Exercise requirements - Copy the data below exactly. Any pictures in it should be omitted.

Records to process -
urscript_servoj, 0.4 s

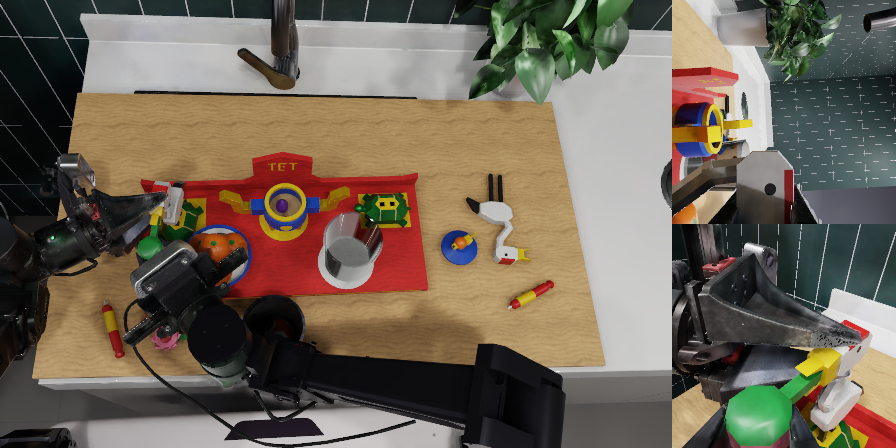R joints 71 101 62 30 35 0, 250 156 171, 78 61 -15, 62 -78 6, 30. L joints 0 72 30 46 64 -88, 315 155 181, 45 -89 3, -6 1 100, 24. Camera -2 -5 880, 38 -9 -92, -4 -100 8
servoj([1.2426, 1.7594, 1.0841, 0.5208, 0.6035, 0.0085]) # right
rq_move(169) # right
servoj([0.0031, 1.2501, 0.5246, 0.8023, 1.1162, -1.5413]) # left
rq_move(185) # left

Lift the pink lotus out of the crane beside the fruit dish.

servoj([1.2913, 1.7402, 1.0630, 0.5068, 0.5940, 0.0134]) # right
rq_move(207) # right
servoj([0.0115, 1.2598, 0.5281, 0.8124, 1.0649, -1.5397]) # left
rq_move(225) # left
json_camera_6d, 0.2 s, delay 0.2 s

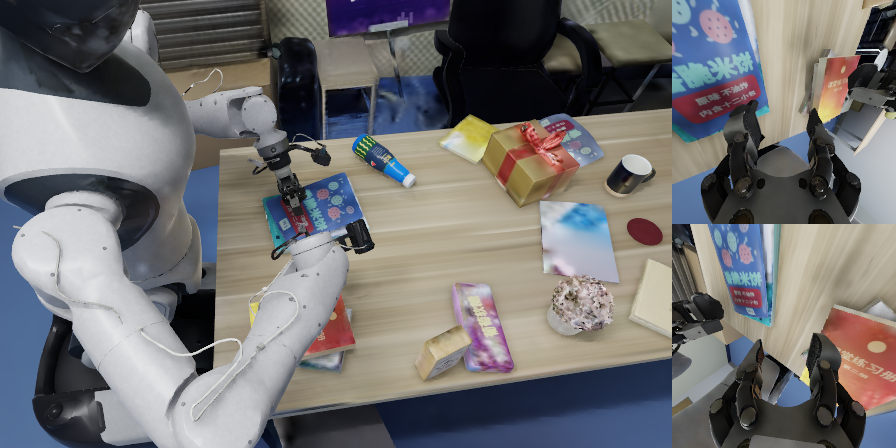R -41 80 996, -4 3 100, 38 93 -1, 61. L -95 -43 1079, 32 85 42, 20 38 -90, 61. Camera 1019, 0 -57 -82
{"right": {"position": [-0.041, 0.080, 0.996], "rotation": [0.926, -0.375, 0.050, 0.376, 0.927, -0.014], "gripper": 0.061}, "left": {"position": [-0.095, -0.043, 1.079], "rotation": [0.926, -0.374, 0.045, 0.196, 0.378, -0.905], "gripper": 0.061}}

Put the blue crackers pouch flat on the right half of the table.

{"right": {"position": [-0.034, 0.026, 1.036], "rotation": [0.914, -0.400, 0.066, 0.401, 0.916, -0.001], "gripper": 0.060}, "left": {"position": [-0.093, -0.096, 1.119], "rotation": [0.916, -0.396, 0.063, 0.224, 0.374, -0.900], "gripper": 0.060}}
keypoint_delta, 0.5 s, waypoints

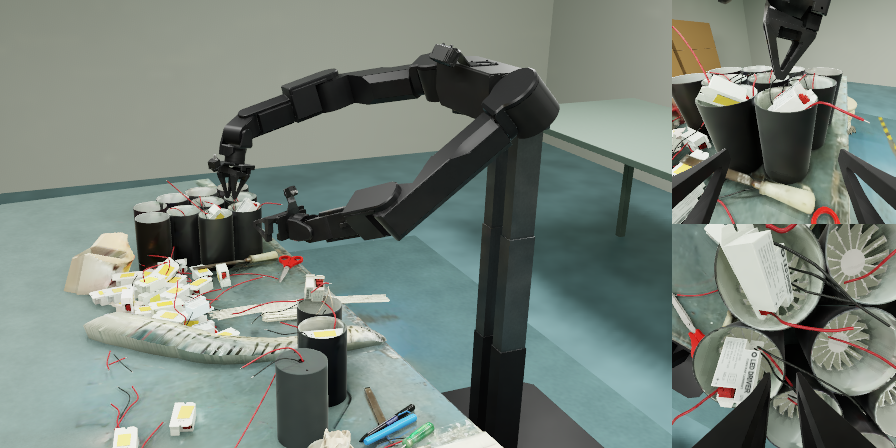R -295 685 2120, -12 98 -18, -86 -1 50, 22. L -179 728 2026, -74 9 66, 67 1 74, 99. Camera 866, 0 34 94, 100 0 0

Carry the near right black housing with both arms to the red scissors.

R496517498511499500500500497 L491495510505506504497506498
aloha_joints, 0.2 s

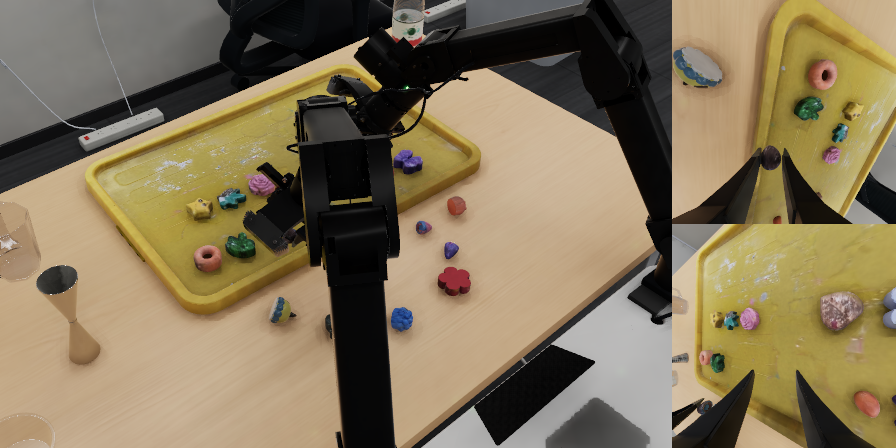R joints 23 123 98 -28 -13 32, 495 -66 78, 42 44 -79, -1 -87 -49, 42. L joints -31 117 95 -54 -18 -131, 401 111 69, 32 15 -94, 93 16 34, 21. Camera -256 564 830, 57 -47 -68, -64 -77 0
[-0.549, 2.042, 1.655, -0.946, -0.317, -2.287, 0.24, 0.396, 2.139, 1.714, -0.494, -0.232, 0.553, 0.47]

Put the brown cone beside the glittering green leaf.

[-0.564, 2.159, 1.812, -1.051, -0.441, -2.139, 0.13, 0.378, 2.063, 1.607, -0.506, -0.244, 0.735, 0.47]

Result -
urscript_servoj, 0.4 s

R joints 71 101 62 30 35 0, 250 156 171, 78 61 -15, 62 -78 6, 30. L joints 0 72 30 46 64 -88, 315 155 181, 45 -89 3, -6 1 100, 24. Camera -2 -5 880, 38 -9 -92, -4 -100 8
servoj([1.2426, 1.7594, 1.0841, 0.5208, 0.6035, 0.0085]) # right
rq_move(169) # right
servoj([0.0031, 1.2501, 0.5246, 0.8023, 1.1162, -1.5413]) # left
rq_move(185) # left

Lift the pink lotus out of the crane beside the fruit dish.

servoj([1.2913, 1.7402, 1.0630, 0.5068, 0.5940, 0.0134]) # right
rq_move(207) # right
servoj([0.0115, 1.2598, 0.5281, 0.8124, 1.0649, -1.5397]) # left
rq_move(225) # left
json_camera_6d, 0.2 s, delay 0.2 s

R -41 80 996, -4 3 100, 38 93 -1, 61. L -95 -43 1079, 32 85 42, 20 38 -90, 61. Camera 1019, 0 -57 -82
{"right": {"position": [-0.041, 0.080, 0.996], "rotation": [0.926, -0.375, 0.050, 0.376, 0.927, -0.014], "gripper": 0.061}, "left": {"position": [-0.095, -0.043, 1.079], "rotation": [0.926, -0.374, 0.045, 0.196, 0.378, -0.905], "gripper": 0.061}}

Put the blue crackers pouch flat on the right half of the table.

{"right": {"position": [-0.034, 0.026, 1.036], "rotation": [0.914, -0.400, 0.066, 0.401, 0.916, -0.001], "gripper": 0.060}, "left": {"position": [-0.093, -0.096, 1.119], "rotation": [0.916, -0.396, 0.063, 0.224, 0.374, -0.900], "gripper": 0.060}}
keypoint_delta, 0.5 s, waypoints

R -295 685 2120, -12 98 -18, -86 -1 50, 22. L -179 728 2026, -74 9 66, 67 1 74, 99. Camera 866, 0 34 94, 100 0 0

Carry the near right black housing with both arms to the red scissors.

R496517498511499500500500497 L491495510505506504497506498
aloha_joints, 0.2 s

R joints 23 123 98 -28 -13 32, 495 -66 78, 42 44 -79, -1 -87 -49, 42. L joints -31 117 95 -54 -18 -131, 401 111 69, 32 15 -94, 93 16 34, 21. Camera -256 564 830, 57 -47 -68, -64 -77 0
[-0.549, 2.042, 1.655, -0.946, -0.317, -2.287, 0.24, 0.396, 2.139, 1.714, -0.494, -0.232, 0.553, 0.47]

Put the brown cone beside the glittering green leaf.

[-0.564, 2.159, 1.812, -1.051, -0.441, -2.139, 0.13, 0.378, 2.063, 1.607, -0.506, -0.244, 0.735, 0.47]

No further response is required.